Эвелин следила за Элинор, ту как раз знакомили с французским генералом
в красных штанах, сегодня вечером она была красива - свойственной ей
жесткой, холодной красотой. Роббинс попытался пробуксировать Эвелин через
толпу к буфетной стойке, но от этой попытки пришлось отказаться: впереди
было слишком много народу. Роббинс вдруг заговорил о Баку и нефтяных
делах.
- Это же чертовски смешно, - несколько рае повторил он. - Пока мы тут
сидим и ссоримся под присмотром школьного учителя Вильсона, Джон Буль
прибирает к рукам все будущие мировые запасы нефти... Конечно, только для
того, чтобы спасти их от большевиков. Англичане забрали Персию и
Месопотамию, и будь я проклят, если они не подбираются к Баку.

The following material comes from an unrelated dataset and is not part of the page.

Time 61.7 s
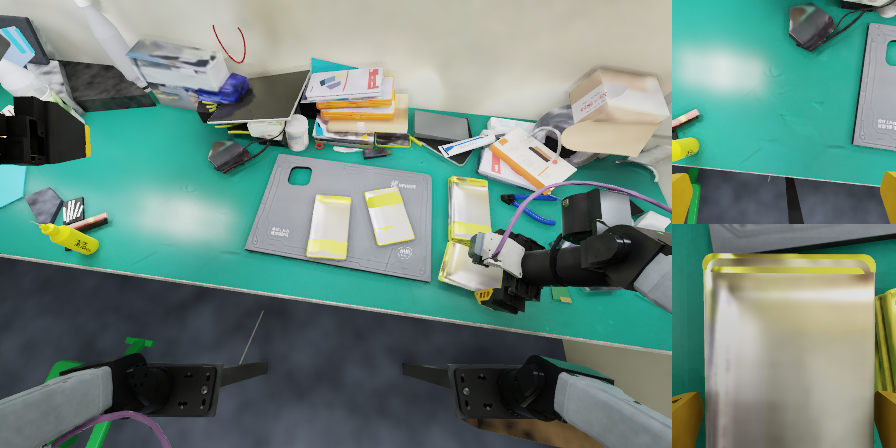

Эвелин скучала и думала про себя, что Роббинс опять хватил лишнего, но
тут дали звонок.
Когда они вошли в ложу, там сидел еще один длиннолицый мужчина в
будничном костюме и вполголоса разговаривал с Джи Даблью. Элинор нагнулась
к Эвелин и шепнула ей на ухо:
- Это был генерал Гуро.
Свет погас, глубокая торжественная музыка заставила Эвелин забыть обо
всем на свете.
В ближайшем перерыве она нагнулась к Джи Даблью и спросила, как ему
нравится.
- Великолепно, - сказал он, и она, к своему удивлению, увидала у него
слезы в глазах.
Она заговорила о музыке с Джи Даблью и человеком в будничном костюме,
которого звали Расмуссеном.
В высоком аляповатом фойе было жарко и слишком людно. Мистеру
Расмуссену удалось открыть дверь на балкон, и они вышли, оттуда видна была
вереница уличных огней, мерцавших в красноватом туманном зареве.
- Вот когда бы мне хотелось жить, - мечтательно сказал Джи Даблью.

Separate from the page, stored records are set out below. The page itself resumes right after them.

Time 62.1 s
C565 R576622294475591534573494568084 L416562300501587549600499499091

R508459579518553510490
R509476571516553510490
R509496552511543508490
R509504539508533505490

- При дворе короля-солнца? - спросил мистер Расмуссен. - А по-моему, в
те времена зимой было невыносимо холодно, и канализация, держу пари, была
отвратительная.
- Ах, какое это было удивительное время, - сказал Джи Даблью, как бы не
расслышав. Потом он обратился к Эвелин. - Вы не боитесь простудиться?..
Вам следовало бы накинуть манто.
- Я вам уже говорил, Мурхауз, - сказал Расмуссен другим тоном, - у меня
есть точная, информация, что они не смогут удержать Баку без сильных
подкреплений, а эти подкрепления им никто, кроме нас, не может дать.

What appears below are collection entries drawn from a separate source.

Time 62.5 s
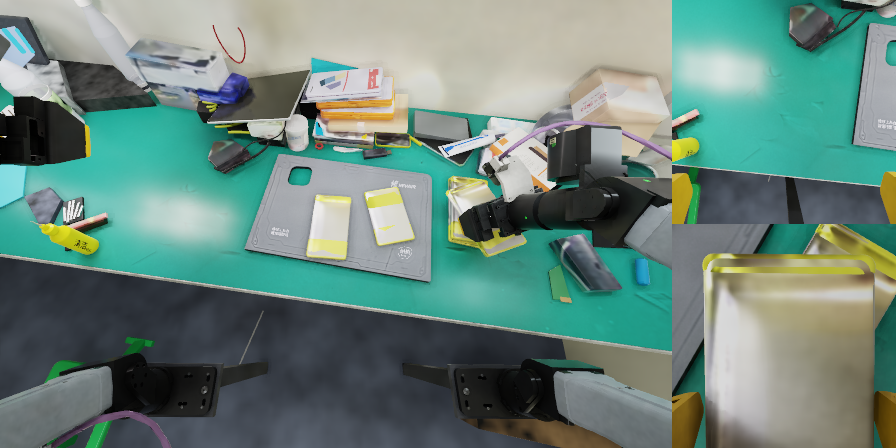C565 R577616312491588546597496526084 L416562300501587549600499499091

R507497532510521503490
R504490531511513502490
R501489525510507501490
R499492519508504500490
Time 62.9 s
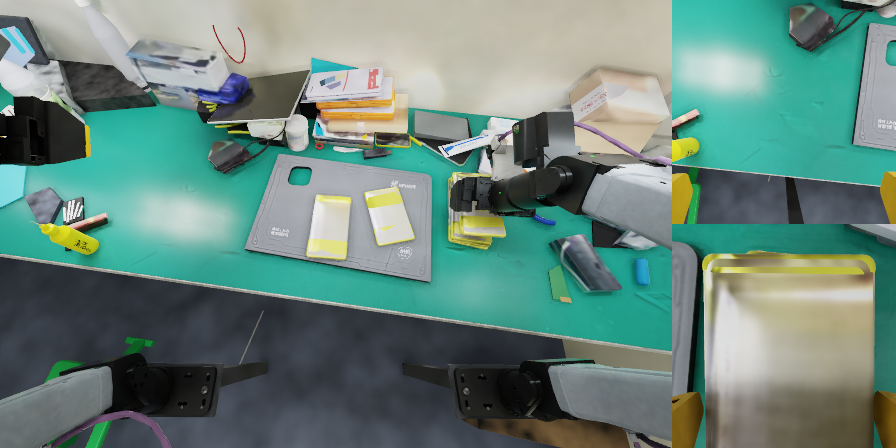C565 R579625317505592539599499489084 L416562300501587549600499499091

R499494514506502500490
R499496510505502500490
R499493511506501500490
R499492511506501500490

Опять зазвенел звонок, и они поспешили в ложу.
После оперы все, за исключением Роббинса, который повез мисс Уильямс в
гостиницу, пошла в "Кафе де-ла-Пе" выпить по бокалу шампанского. Эвелин и
Элинор сидели на диване по обе стороны Джи Даблью, а мистер Расмуссен на
стуле напротив них. Он говорил больше всех, то нервно отхлебывая
шампанского между отдельными фразами, то запуская пальцы в свои щетинистые
черные волосы. Он был инженером "Стандард-ойл". Он говорил о Баку и
Махоммаре и Мосуле, о том, что англо-персидская компания и "Ройал-дойч"
обходят Соединенные Штаты на Ближнем Востоке и пытаются навязать нам в
качестве мандатной области Армению, разоренную турками, где не осталось
ничего, кроме полчищ голодающих, которых нужно накормить.